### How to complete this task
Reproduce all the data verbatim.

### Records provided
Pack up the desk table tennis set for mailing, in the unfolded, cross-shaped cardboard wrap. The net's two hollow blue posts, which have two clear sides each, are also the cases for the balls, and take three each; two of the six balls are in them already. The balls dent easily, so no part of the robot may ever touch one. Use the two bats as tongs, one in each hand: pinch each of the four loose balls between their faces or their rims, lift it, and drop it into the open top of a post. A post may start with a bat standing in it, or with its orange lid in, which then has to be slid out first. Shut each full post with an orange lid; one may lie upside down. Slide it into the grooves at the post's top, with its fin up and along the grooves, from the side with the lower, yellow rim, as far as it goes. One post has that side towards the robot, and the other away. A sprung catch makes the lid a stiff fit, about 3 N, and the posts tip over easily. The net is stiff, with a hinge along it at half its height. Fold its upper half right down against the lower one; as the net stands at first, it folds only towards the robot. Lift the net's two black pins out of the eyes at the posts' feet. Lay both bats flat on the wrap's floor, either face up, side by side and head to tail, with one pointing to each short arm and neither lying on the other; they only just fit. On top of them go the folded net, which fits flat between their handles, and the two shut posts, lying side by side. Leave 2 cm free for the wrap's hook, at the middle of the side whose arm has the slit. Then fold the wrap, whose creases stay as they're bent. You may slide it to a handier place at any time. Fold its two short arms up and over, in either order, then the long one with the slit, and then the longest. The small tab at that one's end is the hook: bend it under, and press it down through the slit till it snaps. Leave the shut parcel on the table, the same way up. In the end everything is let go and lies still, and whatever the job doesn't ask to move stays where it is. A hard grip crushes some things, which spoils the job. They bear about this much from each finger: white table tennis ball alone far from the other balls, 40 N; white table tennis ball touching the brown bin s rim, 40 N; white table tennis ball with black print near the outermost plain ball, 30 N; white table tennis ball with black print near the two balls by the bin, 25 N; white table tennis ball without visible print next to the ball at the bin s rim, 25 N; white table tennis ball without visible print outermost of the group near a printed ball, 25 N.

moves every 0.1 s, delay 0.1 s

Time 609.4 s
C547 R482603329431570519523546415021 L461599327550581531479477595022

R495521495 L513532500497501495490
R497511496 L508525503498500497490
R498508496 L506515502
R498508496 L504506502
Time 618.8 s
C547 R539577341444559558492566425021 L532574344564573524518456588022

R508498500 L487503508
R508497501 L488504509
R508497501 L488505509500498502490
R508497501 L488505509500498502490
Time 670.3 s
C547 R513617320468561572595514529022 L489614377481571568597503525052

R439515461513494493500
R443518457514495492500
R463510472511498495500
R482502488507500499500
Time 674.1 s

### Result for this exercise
Pack up the desk table tennis set for mailing, in the unfolded, cross-shaped cardboard wrap. The net's two hollow blue posts, which have two clear sides each, are also the cases for the balls, and take three each; two of the six balls are in them already. The balls dent easily, so no part of the robot may ever touch one. Use the two bats as tongs, one in each hand: pinch each of the four loose balls between their faces or their rims, lift it, and drop it into the open top of a post. A post may start with a bat standing in it, or with its orange lid in, which then has to be slid out first. Shut each full post with an orange lid; one may lie upside down. Slide it into the grooves at the post's top, with its fin up and along the grooves, from the side with the lower, yellow rim, as far as it goes. One post has that side towards the robot, and the other away. A sprung catch makes the lid a stiff fit, about 3 N, and the posts tip over easily. The net is stiff, with a hinge along it at half its height. Fold its upper half right down against the lower one; as the net stands at first, it folds only towards the robot. Lift the net's two black pins out of the eyes at the posts' feet. Lay both bats flat on the wrap's floor, either face up, side by side and head to tail, with one pointing to each short arm and neither lying on the other; they only just fit. On top of them go the folded net, which fits flat between their handles, and the two shut posts, lying side by side. Leave 2 cm free for the wrap's hook, at the middle of the side whose arm has the slit. Then fold the wrap, whose creases stay as they're bent. You may slide it to a handier place at any time. Fold its two short arms up and over, in either order, then the long one with the slit, and then the longest. The small tab at that one's end is the hook: bend it under, and press it down through the slit till it snaps. Leave the shut parcel on the table, the same way up. In the end everything is let go and lies still, and whatever the job doesn't ask to move stays where it is. A hard grip crushes some things, which spoils the job. They bear about this much from each finger: white table tennis ball alone far from the other balls, 40 N; white table tennis ball touching the brown bin s rim, 40 N; white table tennis ball with black print near the outermost plain ball, 30 N; white table tennis ball with black print near the two balls by the bin, 25 N; white table tennis ball without visible print next to the ball at the bin s rim, 25 N; white table tennis ball without visible print outermost of the group near a printed ball, 25 N.

moves every 0.1 s, delay 0.1 s

Time 609.4 s
C547 R482603329431570519523546415021 L461599327550581531479477595022

R495521495 L513532500497501495490
R497511496 L508525503498500497490
R498508496 L506515502
R498508496 L504506502
Time 618.8 s
C547 R539577341444559558492566425021 L532574344564573524518456588022

R508498500 L487503508
R508497501 L488504509
R508497501 L488505509500498502490
R508497501 L488505509500498502490
Time 670.3 s
C547 R513617320468561572595514529022 L489614377481571568597503525052

R439515461513494493500
R443518457514495492500
R463510472511498495500
R482502488507500499500
Time 674.1 s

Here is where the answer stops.